Preliminarmente, em relação à alimentação fornecida nas unidades prisionais, é válido frisar que os contratos de alimentação são objeto de extrema diligência por parte dos gestores desta Pasta. Vale ressaltar que o fornecimento de uma alimentação de boa qualidade tem correlação direta com o princípio da dignidade da pessoa humana e outras normas de matriz constitucional. Esta SEAPE tem fortalecido a fiscalização da alimentação que é fornecida aos custodiados e estudos técnicos apontam as refeições diárias ofertadas pelo Estado contêm todos os nutrientes necessários no que se refere ao aporte calórico diário indispensável à manutenção da saúde nutricional e atendem as recomendações do Ministério da Saúde.
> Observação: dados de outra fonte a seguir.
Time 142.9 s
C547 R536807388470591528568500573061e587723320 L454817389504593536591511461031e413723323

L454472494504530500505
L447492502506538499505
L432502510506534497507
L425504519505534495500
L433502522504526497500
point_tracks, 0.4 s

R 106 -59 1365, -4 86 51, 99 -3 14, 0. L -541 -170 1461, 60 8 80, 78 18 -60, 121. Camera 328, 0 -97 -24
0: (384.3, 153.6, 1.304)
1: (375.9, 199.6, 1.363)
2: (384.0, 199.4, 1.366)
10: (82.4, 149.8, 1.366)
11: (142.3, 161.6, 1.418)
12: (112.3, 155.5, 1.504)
No que tange as reclamações referentes à suspensão de visitas, é importante esclarecer que a Vara de Execuções Penais – VEP/DF é o órgão competente para decidir sobre o tema, sendo que pauta suas decisões nas orientações técnicas dos setores de saúde visando conter o avanço do COVID-19 dentro do Sistema Penitenciário.
Nesse contexto, com vistas a minimizar os impactos da suspensão das visitas presenciais, desde o início da pandemia, esta Pasta foi pioneira na implementação da visita virtual, tendo sido realizadas mais de 35 mil videoconferências entre custodiados e seus familiares.
No que diz respeito à saúde, é válido informar que todas as unidades prisionais do DF possuem uma Unidade Básica de Saúde – UBS em seu interior, que conta com médico, odontólogo, enfermeiro, técnico em saúde bucal, auxiliar de enfermagem, psicólogo, assistente social, farmacêutico, terapeuta ocupacional, psiquiatra, fisioterapeuta, ginecologista (no caso do presídio feminino) e um infectologista que atende todo o sistema prisional.
Só no ano de 2021 foram realizados mais de 157 mil atendimentos médicos. Todos os custodiados ao serem reclusos passam por triagem médica, recebem vacinas e é feita anamnese para identificar pacientes crônicos ou que fazem uso de medicação de uso contínuo.
Acerca dos relatos de violência, todas as denúncias são averiguadas e, caso confirmado, qualquer desvio de conduta por parte de policial penal, o mesmo é responsabilizado.
Tecendo essas considerações, esta SEAPE reafirma o compromisso com a dignidade da pessoa privada de liberdade e reforça que não coaduna com qualquer conduta que viole os direitos e garantias individuais firmadas na Constituição Federal de 1988.”
Visitas presenciais
A Vara de Execuções Penais do Distrito Federal (VEP) autorizou, na última segunda-feira (31), a retomada das visitas a presos no Complexo Penitenciário da Papuda. A medida havia sido suspensa em 10 de janeiro, devido ao aumento de casos de Covid-19 e de gripe em Brasília.
Na decisão, a juíza titular da VEP, Leila Cury, diz que “o quadro da pandemia será reavaliado em 30 dias”. De março de 2020 a janeiro de 2022, oito detentos morreram de Covid-19 no sistema prisional do DF.